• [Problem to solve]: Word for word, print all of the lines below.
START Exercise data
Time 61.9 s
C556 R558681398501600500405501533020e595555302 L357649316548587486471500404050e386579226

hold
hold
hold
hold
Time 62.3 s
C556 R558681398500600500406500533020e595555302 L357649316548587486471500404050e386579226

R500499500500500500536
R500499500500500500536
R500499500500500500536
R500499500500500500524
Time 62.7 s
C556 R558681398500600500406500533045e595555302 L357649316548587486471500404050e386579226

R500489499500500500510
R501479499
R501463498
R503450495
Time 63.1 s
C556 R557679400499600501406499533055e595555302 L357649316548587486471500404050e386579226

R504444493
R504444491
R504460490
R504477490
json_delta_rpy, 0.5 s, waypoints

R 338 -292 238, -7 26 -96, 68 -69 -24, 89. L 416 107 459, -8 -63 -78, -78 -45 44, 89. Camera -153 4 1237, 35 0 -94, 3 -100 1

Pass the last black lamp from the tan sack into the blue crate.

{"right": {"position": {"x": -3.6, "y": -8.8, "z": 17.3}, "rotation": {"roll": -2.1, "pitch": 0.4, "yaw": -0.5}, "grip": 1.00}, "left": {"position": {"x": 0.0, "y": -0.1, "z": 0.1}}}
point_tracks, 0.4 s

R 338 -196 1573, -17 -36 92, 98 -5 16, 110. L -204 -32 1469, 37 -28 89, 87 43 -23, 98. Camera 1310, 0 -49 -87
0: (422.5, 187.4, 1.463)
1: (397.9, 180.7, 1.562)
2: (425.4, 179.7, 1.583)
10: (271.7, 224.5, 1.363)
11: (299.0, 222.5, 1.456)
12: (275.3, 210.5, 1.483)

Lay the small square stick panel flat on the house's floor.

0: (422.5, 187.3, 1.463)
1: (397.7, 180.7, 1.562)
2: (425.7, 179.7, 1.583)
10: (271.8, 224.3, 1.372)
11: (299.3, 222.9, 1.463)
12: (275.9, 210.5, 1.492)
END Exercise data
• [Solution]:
Time 61.9 s
C556 R558681398501600500405501533020e595555302 L357649316548587486471500404050e386579226

hold
hold
hold
hold
Time 62.3 s
C556 R558681398500600500406500533020e595555302 L357649316548587486471500404050e386579226

R500499500500500500536
R500499500500500500536
R500499500500500500536
R500499500500500500524
Time 62.7 s
C556 R558681398500600500406500533045e595555302 L357649316548587486471500404050e386579226

R500489499500500500510
R501479499
R501463498
R503450495
Time 63.1 s
C556 R557679400499600501406499533055e595555302 L357649316548587486471500404050e386579226

R504444493
R504444491
R504460490
R504477490
json_delta_rpy, 0.5 s, waypoints

R 338 -292 238, -7 26 -96, 68 -69 -24, 89. L 416 107 459, -8 -63 -78, -78 -45 44, 89. Camera -153 4 1237, 35 0 -94, 3 -100 1

Pass the last black lamp from the tan sack into the blue crate.

{"right": {"position": {"x": -3.6, "y": -8.8, "z": 17.3}, "rotation": {"roll": -2.1, "pitch": 0.4, "yaw": -0.5}, "grip": 1.00}, "left": {"position": {"x": 0.0, "y": -0.1, "z": 0.1}}}
point_tracks, 0.4 s

R 338 -196 1573, -17 -36 92, 98 -5 16, 110. L -204 -32 1469, 37 -28 89, 87 43 -23, 98. Camera 1310, 0 -49 -87
0: (422.5, 187.4, 1.463)
1: (397.9, 180.7, 1.562)
2: (425.4, 179.7, 1.583)
10: (271.7, 224.5, 1.363)
11: (299.0, 222.5, 1.456)
12: (275.3, 210.5, 1.483)

Lay the small square stick panel flat on the house's floor.

0: (422.5, 187.3, 1.463)
1: (397.7, 180.7, 1.562)
2: (425.7, 179.7, 1.583)
10: (271.8, 224.3, 1.372)
11: (299.3, 222.9, 1.463)
12: (275.9, 210.5, 1.492)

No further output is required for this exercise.